Below is another woodblock based on the same image made for The Writings of Gilbert White of Selborne in 1938. It’s a new version and not an edited restrike. Likely cut in 1937 as the job was commissioned in May of that year and the book published in 1938.
Eric Ravilious – (Harvest Festival), Wood-engraving for The Writings of Gilbert White of Selborne in 1938
January and December
Eric Ravilious – January & December, Wood-engraving for the Country Life Cookery Book, 1937
January & December is the block that is used twice in the cookery book.
Ravilious would also find inspiration in the past.
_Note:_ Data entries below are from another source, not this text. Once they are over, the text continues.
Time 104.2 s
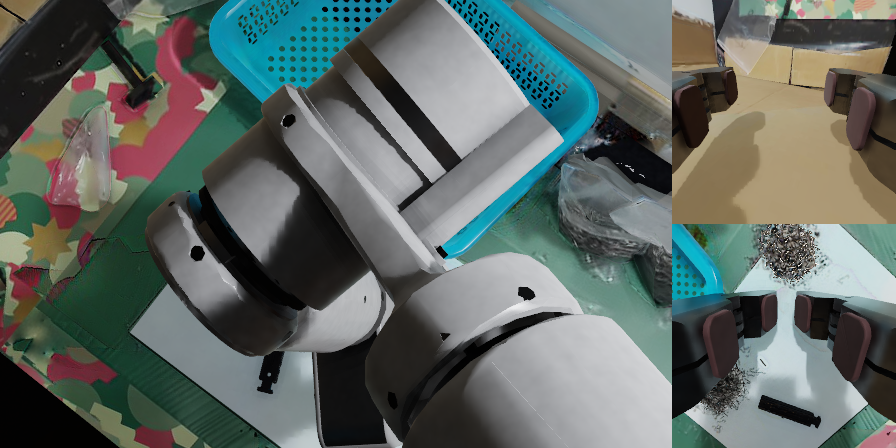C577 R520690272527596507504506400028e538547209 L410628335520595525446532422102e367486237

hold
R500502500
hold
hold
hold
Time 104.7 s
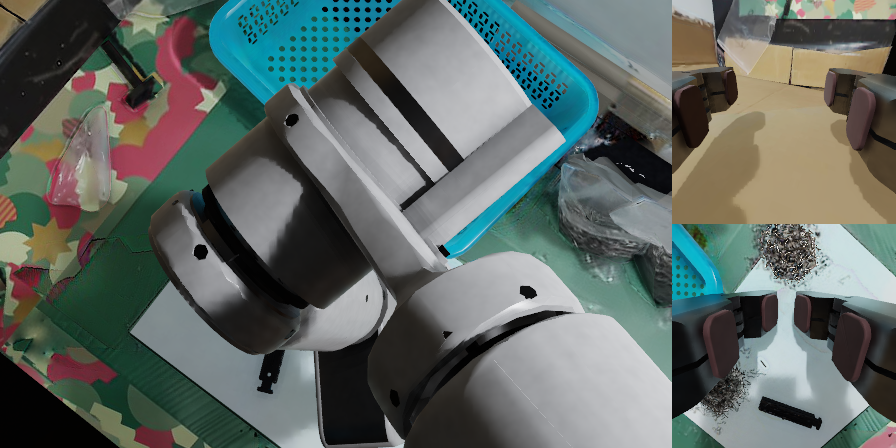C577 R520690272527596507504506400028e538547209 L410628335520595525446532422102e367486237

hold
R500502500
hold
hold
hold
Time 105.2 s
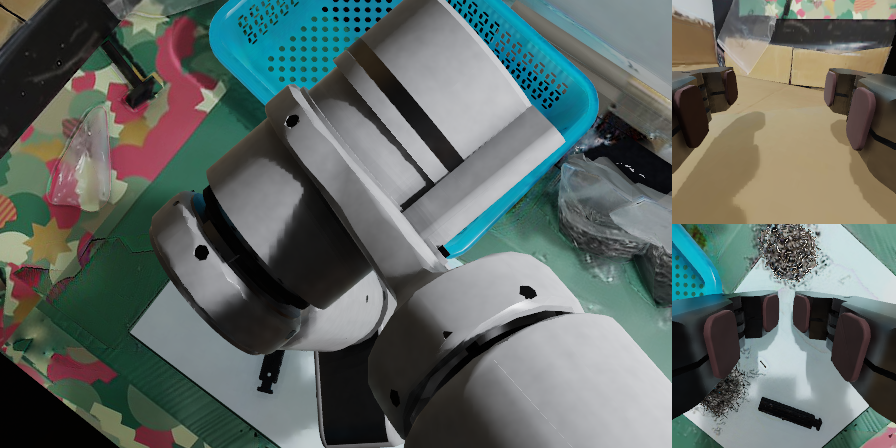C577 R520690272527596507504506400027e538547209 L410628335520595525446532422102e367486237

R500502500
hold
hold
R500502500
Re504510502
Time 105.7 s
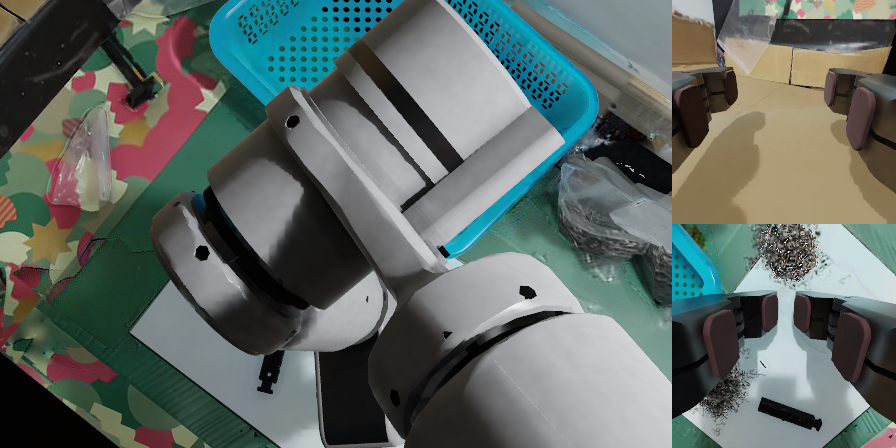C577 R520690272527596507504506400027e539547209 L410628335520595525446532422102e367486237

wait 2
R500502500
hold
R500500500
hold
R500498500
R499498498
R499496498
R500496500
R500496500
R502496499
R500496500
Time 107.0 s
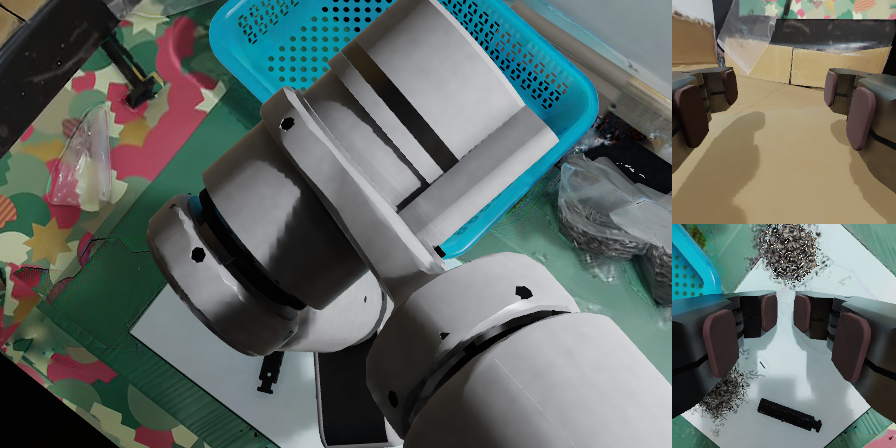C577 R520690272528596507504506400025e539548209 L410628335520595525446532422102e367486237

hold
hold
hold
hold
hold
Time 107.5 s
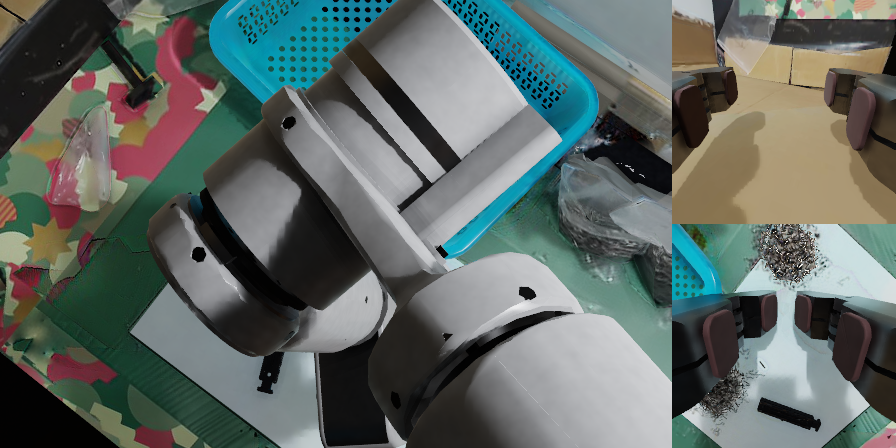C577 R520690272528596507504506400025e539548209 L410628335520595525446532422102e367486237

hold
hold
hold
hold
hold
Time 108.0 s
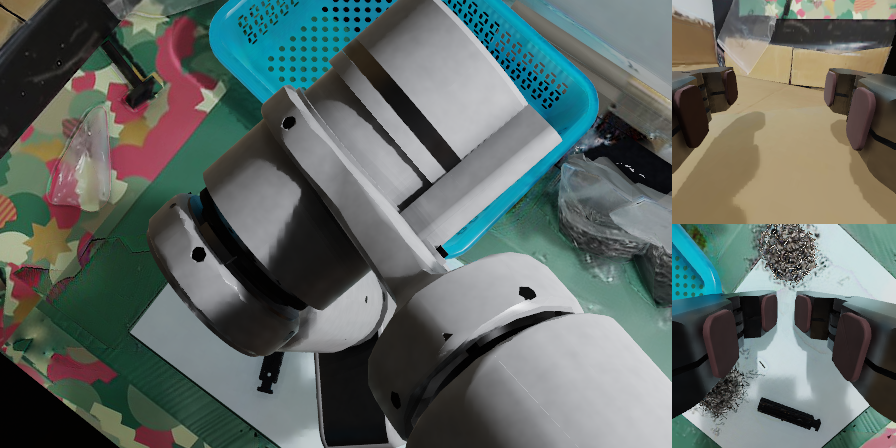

He owned a copy of The Frugal Housewife published by J Fairburn, 1838 and below is the meat guide on animals. I think this Ravilious woodcut is one of the defining moments in cookery illustration and helped re-popularise this old fashion key to animal flesh. The meat guide is now a typical image to see in cookery books to educate what meats can be gained from an animal. It is used three times in this book. He mentions the idea to use old cookery books below:
I’ve had what you would call a cleaver idea, and Mrs Beeton has been a help. †
Frontispiece – The Frugal Housewife, J. Fairburn, 1838
February
Eric Ravilious – February, Wood-engraving for the Country Life Cookery Book, 1937
In the August of 1935 Edward Bawden and Ravilious went on a painting trip to Newhaven and in the wood-engraving above, the basket of fish emblazoned with the name of the town.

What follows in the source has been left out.